Rationale: Viruses hijack the host cell machinery to promote viral replication; however, the mechanism by which metabolic reprogramming regulates innate antiviral immunity in the host remains elusive. Herein, we explore how the hexosamine biosynthesis pathway (HBP) and O-linked-N-acetylglucosaminylation (O-GlcNAcylation) regulate host antiviral response against hepatitis B virus (HBV) in vitro and in vivo.
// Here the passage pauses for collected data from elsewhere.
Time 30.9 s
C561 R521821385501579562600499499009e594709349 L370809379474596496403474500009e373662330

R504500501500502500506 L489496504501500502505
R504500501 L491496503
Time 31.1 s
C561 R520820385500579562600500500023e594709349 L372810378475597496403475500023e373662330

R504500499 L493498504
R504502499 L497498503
Methods: We conducted a metabolomics assay to evaluate metabolic responses of host cells to HBV infection. We systematically explored the role of HBP and protein O-GlcNAcylation in regulating HBV infection in cell and mouse models. O-linked N-acetylglucosamine (O-GlcNAc) target proteins were identified via liquid chromatography-tandem mass spectrometry (LC-MS) and co-immunoprecipitation assays. Additionally, we also examined uridine diphosphate (UDP)-GlcNAc biosynthesis and O-GlcNAcylation levels in patients with chronic hepatitis B (CHB).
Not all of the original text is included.